Un achigan à petite bouche typique de rivière ou de lac pèse d’une à trois livres, et un poisson de quatre livres constitue un véritable trophée dans la plupart des eaux. Les poissons de plus de cinq livres sont le poisson d’une vie pour bien des pêcheurs, et seule une poignée de plans d’eau en produisent avec une quelconque régularité.

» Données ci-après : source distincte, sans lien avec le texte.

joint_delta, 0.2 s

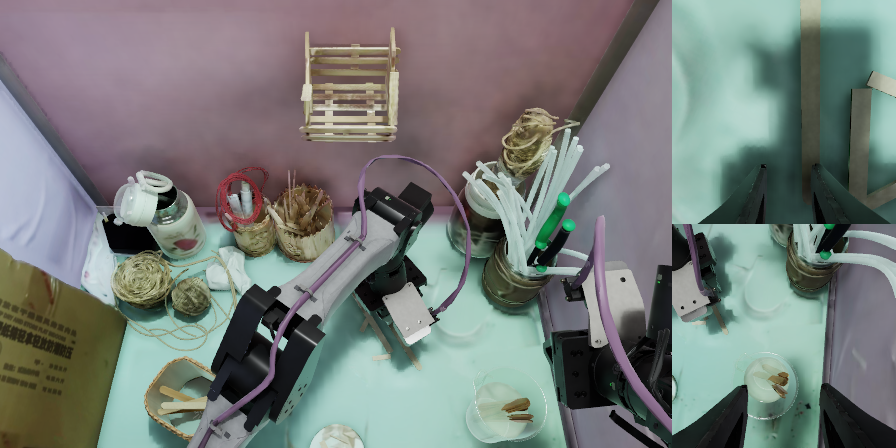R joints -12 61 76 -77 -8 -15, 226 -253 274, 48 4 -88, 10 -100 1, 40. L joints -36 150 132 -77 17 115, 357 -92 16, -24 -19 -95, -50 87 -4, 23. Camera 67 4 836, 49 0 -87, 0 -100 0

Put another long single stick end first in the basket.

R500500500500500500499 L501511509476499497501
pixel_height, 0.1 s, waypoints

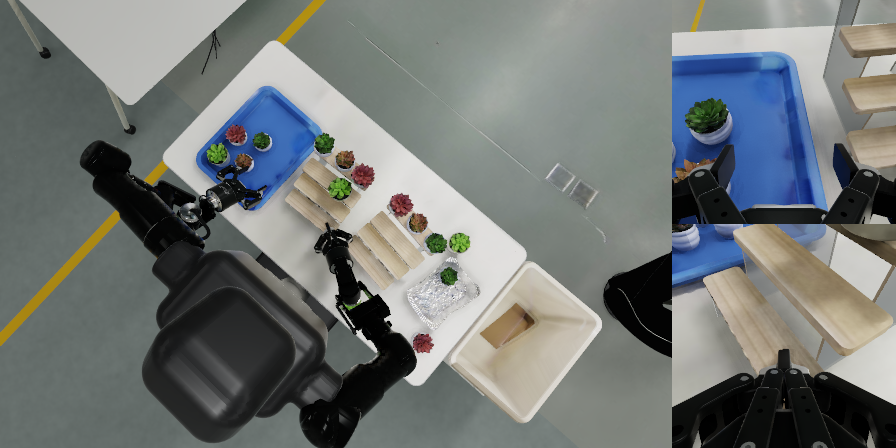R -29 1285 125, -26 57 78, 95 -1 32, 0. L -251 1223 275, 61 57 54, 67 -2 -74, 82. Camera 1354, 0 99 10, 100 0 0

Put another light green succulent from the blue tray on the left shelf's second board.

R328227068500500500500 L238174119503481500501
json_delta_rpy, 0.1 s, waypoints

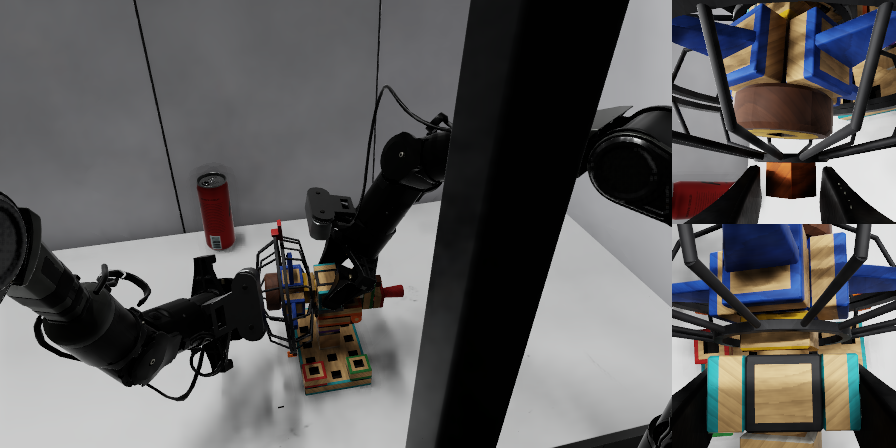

Le record du monde toutes catégories est un achigan à petite bouche de 11 livres 15 onces, capturé au lac Dale Hollow, à la frontière entre le Tennessee et le Kentucky, en 1955. Ce record tient depuis des décennies et est largement considéré comme l’une des marques les plus inattaquables de la pêche en eau douce. Les plus gros achigans à petite bouche proviennent généralement des lacs naturels profonds, frais et fertiles ainsi que du réseau des Grands Lacs, où un fourrage comme les gobies et les gaspareaux aide les poissons à prendre du poids.

Pour conclure

L’achigan à petite bouche récompense les pêcheurs qui pensent en termes d’eau propre, de fond dur et de courant. Trouvez la roche, imitez l’écrevisse et le poisson-fourrage, ralentissez votre présentation et pêchez selon le schéma saisonnier qui se présente à vous. Faites cela et vous ne capturerez pas seulement davantage de dos bronze : vous accrocherez l’achigan le plus combatif des eaux douces. Respectez la fraie, vérifiez la réglementation locale et relâchez les gros poissons pour que le prochain pêcheur connaisse le même frisson.